Question

A monochromatic light source S of wavelength 440 nm is placed slightly above a plane mirror M as shown. Image of S in M can be used as a virtual source to produce interference fringes on the screen. The distance of source S from O is 20.0cm, and the distance of screen from O is 100.0 cm (figure is not to scale). If the angle $\theta = 0.50 \times {10^{ - 2}}$ radians, the width of the interference fringes observed on the screen is?
 

A. 2.20 mm
B. 2.64mm
C. 1.10 mm
D. 0.55 mm

Answer 1

Hint: Firstly we will draw the ray diagram to have a clear idea of the question. According to figure ${S_1}$ will behave as a virtual source of light and we will be able to observe Young’s double-slit which has the distance between the source d and distance between the source and the screen is d. We will use the mathematical expressions of this physical phenomenon to find the required answer
Formula used:
$\beta = \dfrac{{\lambda D}}{d}$

Complete answer:
Given in the question are the following:
Wavelength, $\lambda = 44nm = 440 \times {10^{ - 9}}m$
 $\eqalign{
  & SO = 20.0cm \cr
  & \theta = 0.5 \times {10^{ - 2}}radians \cr} $

We can assume the given system to be acting like Young’s double-slit experiment. We need to find the width of the fringes. Let $S$ and ${S_1}$ be the source of light for Young’s double-slit experiment as shown in the figure below:

From the diagram, we have:
$\eqalign{
  & D = SO\cos \theta + 100 \cr
  & \Rightarrow D = 20 \times 1 + 100 \cr
  & \therefore D = 120cm \cr} $
Similarly,
$\eqalign{
  & d = 2 \times SO\sin \theta \cr
  & \Rightarrow d = 2 \times 20 \times 0.5 \times {10^{ - 3}} \cr
  & \therefore d = 2 \times {10^{ - 2}}cm \cr} $
Now, the fridge width in Young’s double slit is given by:
$\beta = \dfrac{{\lambda D}}{d}$
Substituting the calculated values in the above equation we get:
$\eqalign{
  & \beta = \dfrac{{440 \times {{10}^{ - 6}} \times 120 \times {{10}^2}}}{{2 \times {{10}^{ - 2}} \times {{10}^2}}} \cr
  & \Rightarrow \beta = 264 \times {10^{ - 2}} \cr
  & \therefore \beta = 2.64mm \cr} $
The width of the interference fringes observed on the screen is 2.64 mm.

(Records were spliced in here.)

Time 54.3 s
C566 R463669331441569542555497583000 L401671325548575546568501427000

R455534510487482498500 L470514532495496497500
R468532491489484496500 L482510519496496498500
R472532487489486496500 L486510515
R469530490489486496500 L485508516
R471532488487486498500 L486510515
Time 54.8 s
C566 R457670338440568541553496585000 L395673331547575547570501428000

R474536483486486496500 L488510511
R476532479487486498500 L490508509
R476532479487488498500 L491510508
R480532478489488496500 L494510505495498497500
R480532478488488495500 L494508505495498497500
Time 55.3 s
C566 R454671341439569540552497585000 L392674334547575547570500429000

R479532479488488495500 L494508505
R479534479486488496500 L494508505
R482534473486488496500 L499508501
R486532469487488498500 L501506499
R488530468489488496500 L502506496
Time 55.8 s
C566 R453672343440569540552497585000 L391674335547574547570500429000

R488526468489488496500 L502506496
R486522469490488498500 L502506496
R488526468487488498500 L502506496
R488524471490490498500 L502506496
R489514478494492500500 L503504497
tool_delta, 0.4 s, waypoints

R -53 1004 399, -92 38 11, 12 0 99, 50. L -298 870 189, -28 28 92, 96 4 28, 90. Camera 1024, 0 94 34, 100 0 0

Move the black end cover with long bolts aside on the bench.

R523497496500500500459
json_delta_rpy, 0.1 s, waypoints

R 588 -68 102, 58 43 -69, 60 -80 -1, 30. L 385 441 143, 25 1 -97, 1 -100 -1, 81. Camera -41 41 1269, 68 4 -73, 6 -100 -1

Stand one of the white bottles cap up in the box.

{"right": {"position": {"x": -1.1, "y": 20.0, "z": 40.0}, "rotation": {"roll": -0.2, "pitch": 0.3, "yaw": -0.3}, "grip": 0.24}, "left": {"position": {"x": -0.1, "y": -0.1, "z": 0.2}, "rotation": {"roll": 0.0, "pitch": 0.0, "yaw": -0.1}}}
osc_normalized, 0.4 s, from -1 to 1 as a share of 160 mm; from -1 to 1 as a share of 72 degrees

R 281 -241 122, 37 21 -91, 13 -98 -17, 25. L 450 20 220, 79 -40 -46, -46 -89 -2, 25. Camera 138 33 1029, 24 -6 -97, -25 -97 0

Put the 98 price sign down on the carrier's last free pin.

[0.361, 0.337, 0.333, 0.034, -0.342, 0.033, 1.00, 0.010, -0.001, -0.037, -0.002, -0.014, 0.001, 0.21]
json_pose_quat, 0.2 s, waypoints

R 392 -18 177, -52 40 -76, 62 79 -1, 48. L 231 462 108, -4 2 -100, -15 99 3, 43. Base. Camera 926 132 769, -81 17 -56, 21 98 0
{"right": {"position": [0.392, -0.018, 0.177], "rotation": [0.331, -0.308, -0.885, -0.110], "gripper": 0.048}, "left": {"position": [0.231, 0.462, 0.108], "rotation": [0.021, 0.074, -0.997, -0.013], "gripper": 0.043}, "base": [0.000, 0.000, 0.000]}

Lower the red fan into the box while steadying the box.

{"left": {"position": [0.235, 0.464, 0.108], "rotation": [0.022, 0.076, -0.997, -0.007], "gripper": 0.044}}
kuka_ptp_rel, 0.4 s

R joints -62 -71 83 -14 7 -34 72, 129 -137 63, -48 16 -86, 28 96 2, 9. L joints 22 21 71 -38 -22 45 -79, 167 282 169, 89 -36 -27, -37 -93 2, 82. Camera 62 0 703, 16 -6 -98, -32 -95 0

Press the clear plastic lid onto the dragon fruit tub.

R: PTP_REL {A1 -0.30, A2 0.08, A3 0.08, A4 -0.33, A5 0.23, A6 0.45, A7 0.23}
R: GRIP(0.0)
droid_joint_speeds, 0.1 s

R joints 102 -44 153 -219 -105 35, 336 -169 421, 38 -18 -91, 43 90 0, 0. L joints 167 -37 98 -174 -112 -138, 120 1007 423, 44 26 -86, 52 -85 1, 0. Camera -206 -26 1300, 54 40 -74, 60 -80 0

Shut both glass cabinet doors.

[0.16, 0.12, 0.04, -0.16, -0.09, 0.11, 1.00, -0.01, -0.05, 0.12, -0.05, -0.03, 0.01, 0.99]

So, the correct answer is “Option B”.

Note:
In diffraction slit width matters. When the slits are narrow, any light that passes through them, bends at the corners, hence suffer diffraction. As a result, there is considerable overlap of the diffraction patterns and hence wide fringes are observed. But, if we increase the width of slits then most of the light passes through the slits without undergoing diffraction. Hence there is less diffraction and the fringes become narrow and lesser in number because of the overlap diffraction is less.